17 luglio 2025, 20:00 Ultimo aggiornamento: 20:48

Bruxelles cerca nuovi fondi per il bilancio 2028-34 e propone una tassa sulle grandi imprese, già appesantite dai dazi, per non chiedere altre risorse agli Stati membri. Le critiche dell’Europarlamento: meglio colpire big tech. Ma l’Ue non vuole far innervosire Trump

Qualcuno doveva pur pagare. Con gli Stati membri da sempre restii ad alzare i contributi nazionali e con il debito comune che resta un tabù, la Commissione ricorre alle tasse per portare il bilancio 2028-34 a 2 mila miliardi di euro (dai 1.270 miliardi precedenti), somma necessaria a rilanciare la competitività europea.

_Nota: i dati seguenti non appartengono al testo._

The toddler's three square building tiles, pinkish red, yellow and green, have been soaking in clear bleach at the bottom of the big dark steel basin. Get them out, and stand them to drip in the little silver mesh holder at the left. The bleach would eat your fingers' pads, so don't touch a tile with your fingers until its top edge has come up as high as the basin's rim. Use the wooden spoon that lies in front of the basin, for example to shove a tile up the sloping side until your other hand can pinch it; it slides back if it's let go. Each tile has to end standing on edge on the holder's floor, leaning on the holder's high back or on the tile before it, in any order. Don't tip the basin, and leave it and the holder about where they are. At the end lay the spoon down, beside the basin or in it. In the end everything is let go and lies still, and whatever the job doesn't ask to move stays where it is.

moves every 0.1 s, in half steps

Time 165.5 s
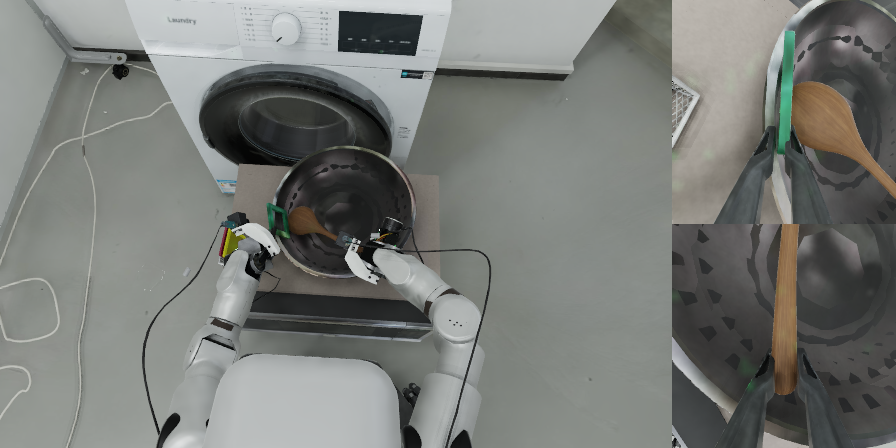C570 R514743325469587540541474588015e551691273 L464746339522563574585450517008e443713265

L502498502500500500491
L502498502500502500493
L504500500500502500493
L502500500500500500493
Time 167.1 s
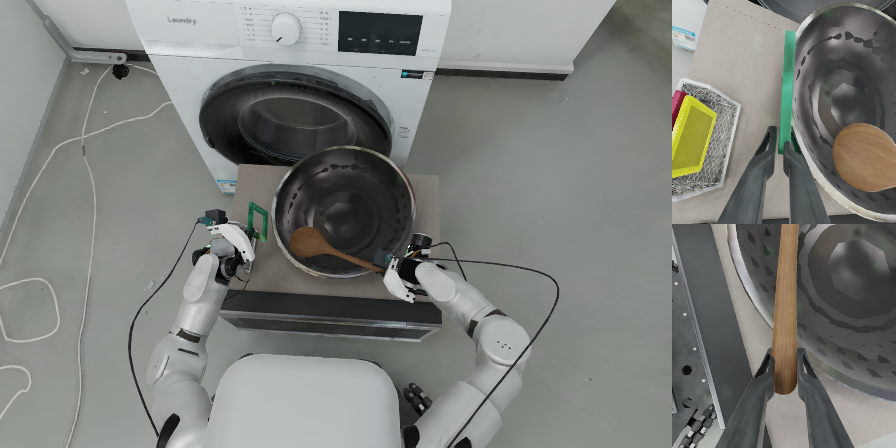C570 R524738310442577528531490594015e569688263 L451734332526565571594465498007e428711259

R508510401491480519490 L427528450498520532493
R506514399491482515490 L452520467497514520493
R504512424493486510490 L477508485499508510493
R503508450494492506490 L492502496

Nel mirino finiscono anche le grandi imprese, cioè quelle con un fatturato annuo sopra 100 milioni di euro. Per loro si prospetta un’imposta che farà incassare a Bruxelles circa 6,8 miliardi l’anno.

Le sfide delle imprese Ue

Il problema è che la nuova stretta si abbatte su una categoria già provata dai primi dazi di Donald Trump. E dall’1 agosto il conto rischia di diventare più salato perché le tariffe reciproche per l’Ue, che si aggiungono a quelle su auto (25%) e acciaio e alluminio (50%), potrebbero salire dal 10 al 30%.

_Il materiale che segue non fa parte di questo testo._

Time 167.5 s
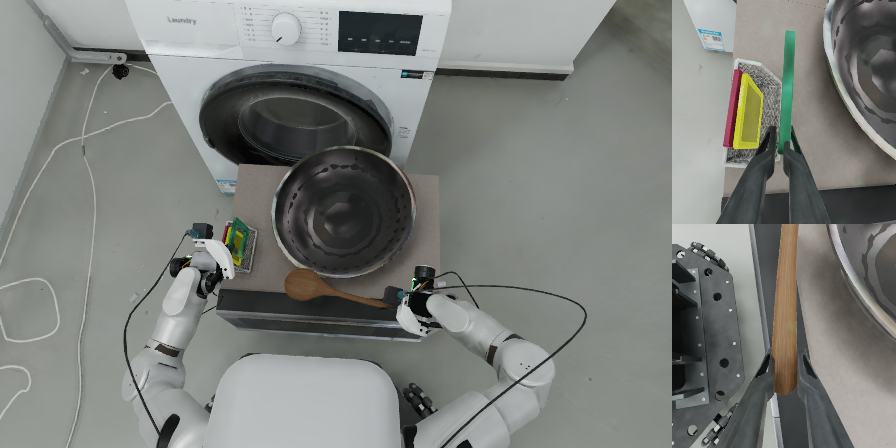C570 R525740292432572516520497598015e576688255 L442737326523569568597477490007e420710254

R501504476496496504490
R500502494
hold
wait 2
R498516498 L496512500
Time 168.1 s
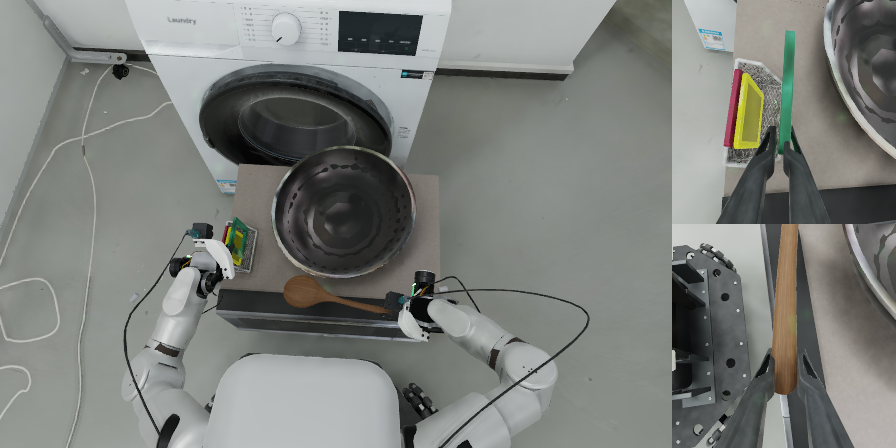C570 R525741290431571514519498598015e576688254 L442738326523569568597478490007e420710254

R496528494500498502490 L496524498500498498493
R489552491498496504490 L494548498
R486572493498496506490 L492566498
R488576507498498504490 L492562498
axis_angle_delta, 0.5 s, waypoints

La Commissione spera ancora in un accordo ma, se non lo troverà, l’impatto sul solo export italiano sarà di oltre 37 miliardi, tra dazi e mini dollaro, ha spiegato il presidente di Confindustria Emanuele Orsini. Ci sono poi le crisi settoriali, come quella dell’industria, che paga prezzi dell’energia ben più alti delle rivali cinesi e americane. Senza dimenticare che comparti come l’auto devono affrontare una sfida nella sfida a causa della transizione verso l’elettrico.

Una scelta inevitabile

È in questa cornice che va inquadrata la tassa sulle grandi imprese. L’impatto sulle aziende italiane non è ancora quantificato, come non è scontato che l’imposta entri in vigore dal 2028. Decideranno i governi dopo un negoziato che si prospetta in salita viste le critiche arrivate da Olanda e Germania. Anche per questo motivo le associazioni industriali italiane restano caute e aspettano maggiori certezze prima di commentare. Per Bruxelles, invece, la via sembra obbligata.

«È inevitabile introdurre nuove tasse se non si vogliono alzare i contributi diretti degli Stati membri», commenta Veronica De Romanis, professoressa di Economia Europea alla Luis e alla Stanford University. «In questo caso la Commissione ha cercato di fare meno male possibile perché l’imposta riguarda solo le grandi imprese e risparmia quelle di medie e piccole dimensioni. In cambio, le aziende colpite potranno beneficiare dei maggiori fondi che il budget 2028-34 stanzierà per l’innovazione e la competitività: queste risorse accresceranno la produttività di tutte le imprese europee».

Le altre tasse Ue

La nuova tassa farebbe salire il gettito annuo di Bruxelles a 58,2 miliardi. Merito anche delle altre quattro imposte proposte dalla presidente Ursula von der Leyen. Quella sui prodotti da tabacco dovrebbe garantire 11,2 miliardi l’anno, mentre quella sui rifiuti elettronici circa 15 miliardi. Altri 9,6 miliardi arriveranno dal mercato delle emissioni nocive e 1,4 miliardi dal dazio ambientale Cbam.

L’Eurocamera: colpite big tech

L’apporto delle grandi imprese sarà inferiore quindi a quello in arrivo dalle altre tasse Ue, ma può comunque spingere le società europee a ritardare gli investimenti.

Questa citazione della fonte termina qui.